午前中のパトロールを終えたばかりなのか、お腹をすかせた様子で、鎧を少し重そうに鳴らしながら席についた。


「こんにちは。外まですごく良い匂いがしてきたので、つい入ってしまったんですが、今の時間でも食事はできますか?」

「いらっしゃいませ! ちょうど今、最高の新作ランチが出来上がったところなんです。大盛りにもできますよ、ぜひ食べてみてください!」


私が出来立てのナポリタンを、若い衛兵さんの前のカウンターへとそっと運んだ。

真っ赤なソースを纏ったモチモチのパスタの上で、粉チーズがじんわりと溶けていく。

白い湯気と一緒に立ち上る完熟トマトの爽やかな香りに、彼の目がぱっと輝いた。


「うわぁ、美味しそうだ……! では、さっそくいただきます!」


衛兵さんはフォークで麺を豪快にくるくると巻き取り、大きな口でパクリと頬張った。

ひとくち食べた瞬間、彼の動きがピタリと止まり、そのあと、じわじゅわと至福の表情が顔いっぱいに広がっていった。

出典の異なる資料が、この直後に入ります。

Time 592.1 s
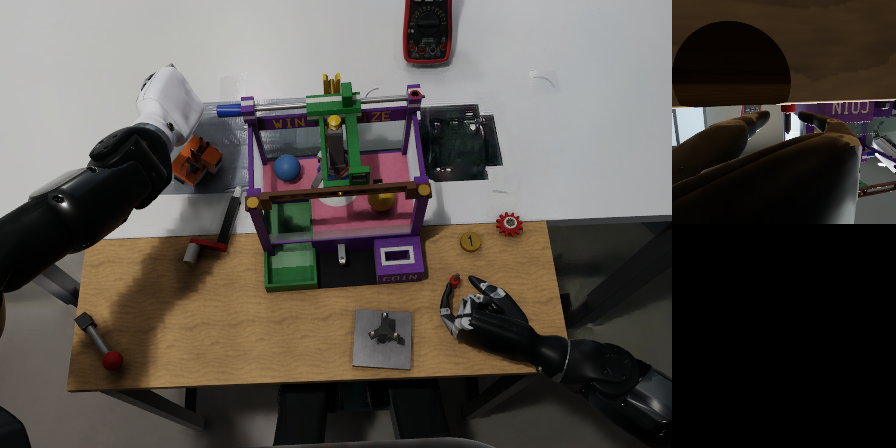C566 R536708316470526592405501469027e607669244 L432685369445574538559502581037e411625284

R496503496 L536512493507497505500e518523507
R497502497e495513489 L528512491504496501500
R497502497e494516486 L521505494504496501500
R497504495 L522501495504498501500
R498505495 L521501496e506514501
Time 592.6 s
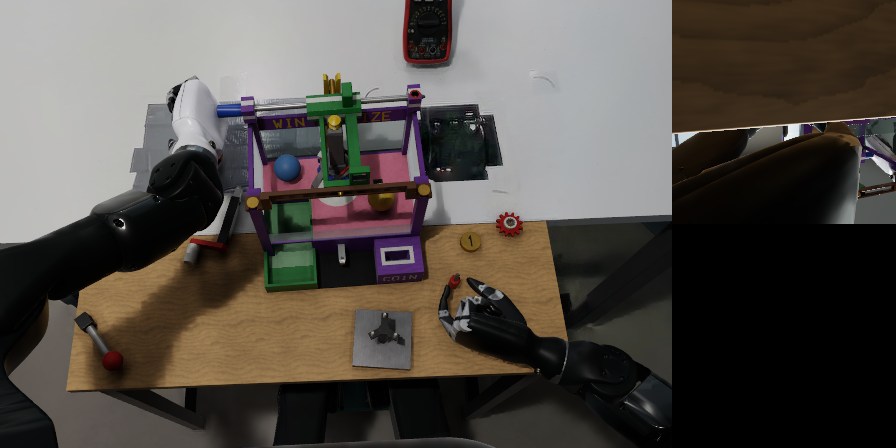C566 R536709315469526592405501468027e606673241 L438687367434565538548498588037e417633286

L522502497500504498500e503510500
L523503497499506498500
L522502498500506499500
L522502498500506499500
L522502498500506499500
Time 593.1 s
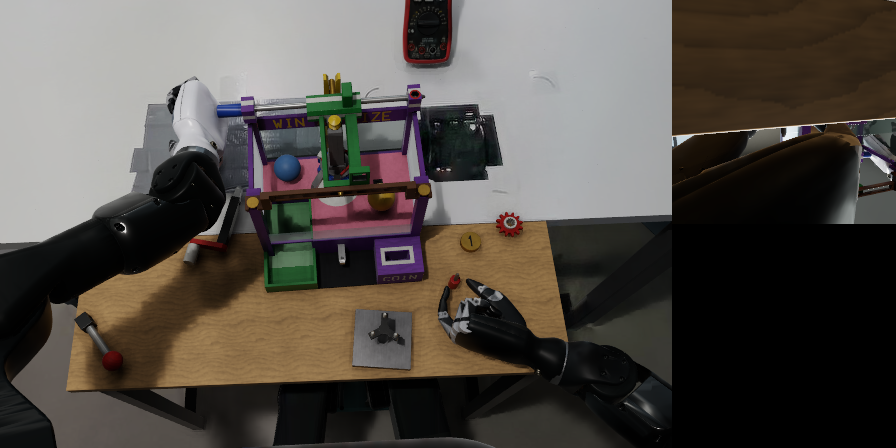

午前中の訓練やパトロールで疲れていた顔が、見る見るうちに元気になっていく。


「……美味しい! 美味しすぎます、店長さん! トマトの味がすごく濃くて、みずみずしくて、今まで食べたどんなパスタよりも優しい味がします。なんだか、身体の底から一気に元気が湧いてくるみたいだ……!」

「よかった~! 実はそのトマト、裏庭の畑で育てたトマトなんです」


私が厨房の奥を指さすと、衛兵さんはピンクのフリルエプロンをつけたお兄ちゃんの姿を見て、ガタッと椅子を鳴らして驚いた。

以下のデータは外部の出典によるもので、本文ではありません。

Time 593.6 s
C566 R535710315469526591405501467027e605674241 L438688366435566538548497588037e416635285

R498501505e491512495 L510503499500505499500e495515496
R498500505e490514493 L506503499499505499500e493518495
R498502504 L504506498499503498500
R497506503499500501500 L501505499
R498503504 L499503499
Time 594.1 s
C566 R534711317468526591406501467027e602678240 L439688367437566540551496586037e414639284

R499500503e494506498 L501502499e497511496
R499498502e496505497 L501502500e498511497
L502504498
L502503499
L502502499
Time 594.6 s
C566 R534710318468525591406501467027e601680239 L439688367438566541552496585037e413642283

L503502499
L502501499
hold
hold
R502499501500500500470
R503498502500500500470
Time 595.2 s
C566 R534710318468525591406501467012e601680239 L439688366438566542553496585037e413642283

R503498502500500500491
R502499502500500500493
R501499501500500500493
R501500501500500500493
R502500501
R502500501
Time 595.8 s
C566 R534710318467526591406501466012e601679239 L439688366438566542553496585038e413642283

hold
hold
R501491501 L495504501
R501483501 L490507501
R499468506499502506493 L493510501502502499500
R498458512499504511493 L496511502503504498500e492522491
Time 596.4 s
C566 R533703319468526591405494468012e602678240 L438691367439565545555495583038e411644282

お兄ちゃんがかつて世界を救った伝説の勇者アレクであることに、一瞬で気づいたらしい。


「ア、アレク殿……!? まさか、あの英雄様がここに……っ!?」

「気にしないでいいよ。今はただの妹の助手だからね。午前中の任務、ご苦労だった。お前のように街の平和のために汗を流す者がそうやってガツガツ食べてくれるのを見たら、俺までなんだか誇らしい。ニナ、明日はさらに畑を拡張して、世界一美味い最高級のナスやパプリカも植えてみせよう!」

「そこまで一気に広げなくていいから、まずは今のトマトを大事に育ててよね」


カウンターの隅では、リーフィが自分専用のちいさな小皿の上で、一マイルほどに短く切ってもらったナポリタンの麺を、口の周りを真っ赤に染めながら「きゅあ、きゅあ!」と夢中でつるつると吸い込んでいる。その愛らしい姿を見て、若い衛兵さんも「可愛いなぁ」と、すっかり緊張が解けたように笑顔になっていた。


お店が新しいお客様の温かい笑顔で満たされていく中、私たちの愛しい日常は、今日も美味しくて優しい香りと一緒に、のんびりと続いていくのだった。